Corriere del Mezzogiorno (Campania)
Verdetto «scomodo»
Ma poiché riveste un incarico pubblico deve fare i conti con la comunità che rappresenta su incarico di De Luca e per tutelare il suo lavoro, oltre che quello del presidente, sarebbe meglio se facesse un passo indietro. È chiaro, dunque, che la vicenda va ben oltre il perimetro di una normale contesa giudiziaria e investe la credibilità delle istituzioni e, più in generale, della politica. A maggior ragione alla vigilia di elezioni che potrebbero ridisegnare il profilo dell’Europa con il tratto nero e minaccioso del sovranismo, un fenomeno sorto anche per il vorticoso crollo di fiducia che le democrazie del secondo Novecento non hanno saputo arginare, ad esempio, restaurando nell’azione di governo il principio di causa ed effetto tra parole e fatti.
Risultato: la scarsa coerenza della classe dirigente è adesso una delle mine che rischiano di far esplodere il tradizionale assetto liberal-democratico dell’Unione Europea. Ebbene, scendendo pe li rami, cos’altro è il caso Boldoni se non questo? Proviamo a metterci nei panni di un elettore pd che domani volesse mettere in cima alle sue preferenze il nome di Franco Roberti, ex procuratore nazionale antimafia e assessore alla legalità della giunta regionale: sbaglierebbe forse a domandarsi come fa De Luca a tenere nella stessa squadra un evasore fiscale e un magistrato di limpida fama? A chiedere il voto per quest’ultimo e a non dire una parola sulla condanna che ha colpito una sua stretta collaboratrice? Sbaglierebbe, sostanzialmente, a interrogarsi su quale sia il vero volto del Pd campano e se davvero quest’ambiguità merita il suo consenso?

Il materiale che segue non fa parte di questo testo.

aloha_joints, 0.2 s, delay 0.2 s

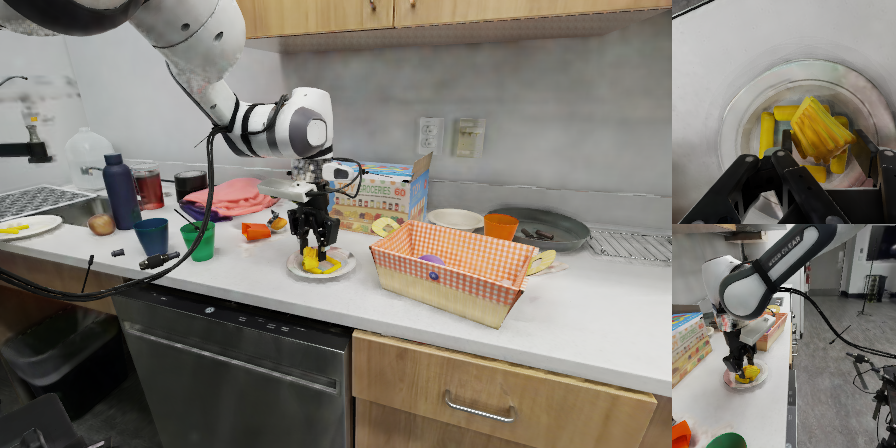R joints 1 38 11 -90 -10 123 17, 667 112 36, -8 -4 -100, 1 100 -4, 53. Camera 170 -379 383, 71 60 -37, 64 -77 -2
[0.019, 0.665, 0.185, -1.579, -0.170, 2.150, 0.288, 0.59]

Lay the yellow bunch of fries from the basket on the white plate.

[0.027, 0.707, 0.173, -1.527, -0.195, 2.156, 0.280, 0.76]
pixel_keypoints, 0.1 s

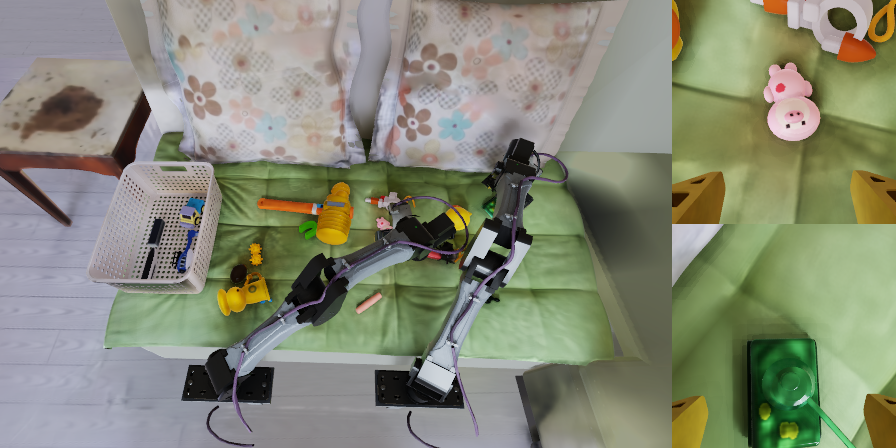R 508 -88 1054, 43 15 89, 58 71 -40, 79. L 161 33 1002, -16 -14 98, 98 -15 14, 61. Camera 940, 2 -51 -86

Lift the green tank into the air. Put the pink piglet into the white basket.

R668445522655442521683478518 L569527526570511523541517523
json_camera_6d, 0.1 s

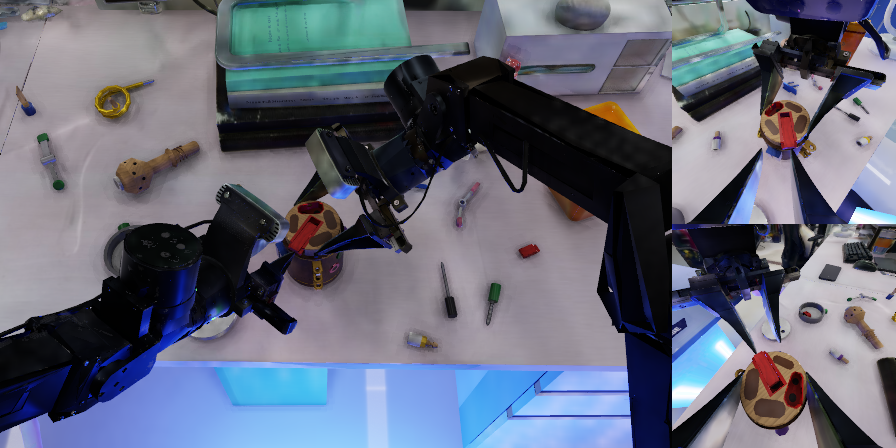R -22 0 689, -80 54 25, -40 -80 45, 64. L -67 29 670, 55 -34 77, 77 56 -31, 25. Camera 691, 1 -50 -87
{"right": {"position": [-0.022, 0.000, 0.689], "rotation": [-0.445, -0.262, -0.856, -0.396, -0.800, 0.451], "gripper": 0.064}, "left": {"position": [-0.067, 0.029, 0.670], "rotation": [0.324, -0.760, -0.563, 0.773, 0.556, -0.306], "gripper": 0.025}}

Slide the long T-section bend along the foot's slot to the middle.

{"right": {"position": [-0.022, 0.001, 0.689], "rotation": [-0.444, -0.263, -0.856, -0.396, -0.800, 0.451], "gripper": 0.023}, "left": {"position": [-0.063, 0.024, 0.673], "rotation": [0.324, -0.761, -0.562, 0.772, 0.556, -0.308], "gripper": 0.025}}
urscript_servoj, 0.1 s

Il governatore è uno degli ultimi cavalli di razza dell’antico centrosinistra e, sia pur con qualche inciampo, ha amministrato decisamente meglio di quanto appaia in superficie. Ma il familismo politico resta la sua spina nel fianco: i collaboratori si scelgono in base al curriculum, alle competenze che hanno maturato, non per vincoli d’affetto o di riconoscenza. O, peggio ancora, per sentito dire. E se sbagliano, bisogna cambiarli senza star lì a esitare. Soprattutto quando, difendendoli, si mette a repentaglio anche la propria reputazione. Tocca a De Luca ora scegliere quale risposta dare all’elettore pd che domani andrà alle urne per votare Roberti.
Il suo silenzio, temo, favorirà le forze d’opposizione che certamente non meritano questo aiuto insperato. Nessuna di esse, dai Cinque Stelle a Forza Italia, ha alzato la voce su una questione che investe l’etica della politica: posso capirlo per gli uomini di Berlusconi (che, su questo fronte, hanno attraversato mari ben più catramosi) ma non so spiegarmelo per i grillini, a meno di non prendere atto una volta per sempre dell’assoluta inadeguatezza del gruppo dirigente campano, incapace addirittura di segnare a porta vuota in una partita che riguarda la natura stessa della loro esistenza.
Infine, poche parole sull’informazione
cittadina. Gli insulti scagliati ieri dal governatore contro i cronisti campani si commentano da soli. Il linguaggio si rifugia nel vituperio quando è privo di contenuti, l’offesa reclama in risposta un’altra offesa e non vale la pena rotolare su questa china. Attenzione, però: i giornalisti non sono infallibili e talvolta corteggiano il potere in modo mellifluo. Quando, oltre un anno fa, raccontammo in esclusiva i dettagli del caso Boldoni venimmo sbeffeggiati con articoli insinuanti, difese d’ufficio a mezzo stampa, grotteschi retroscena, insomma il peggio della Napoli vischiosa che si erge a moralista quando non ha nulla da perdere e fa un passo indietro appena c’è da metterci la faccia, che applaude i suoi sodali e ringhia contro chi non le appartiene, che flauta i suoi «oohh» davanti a qualunque stupidaggine culturale e gira lo sguardo se chi amministra la cultura evade il fisco. I fatti ci hanno dato ragione. Perché abbiamo fatto il nostro mestiere, nient’altro. Ma eravamo soli. Come capita spesso in questa città quando cammini controvento.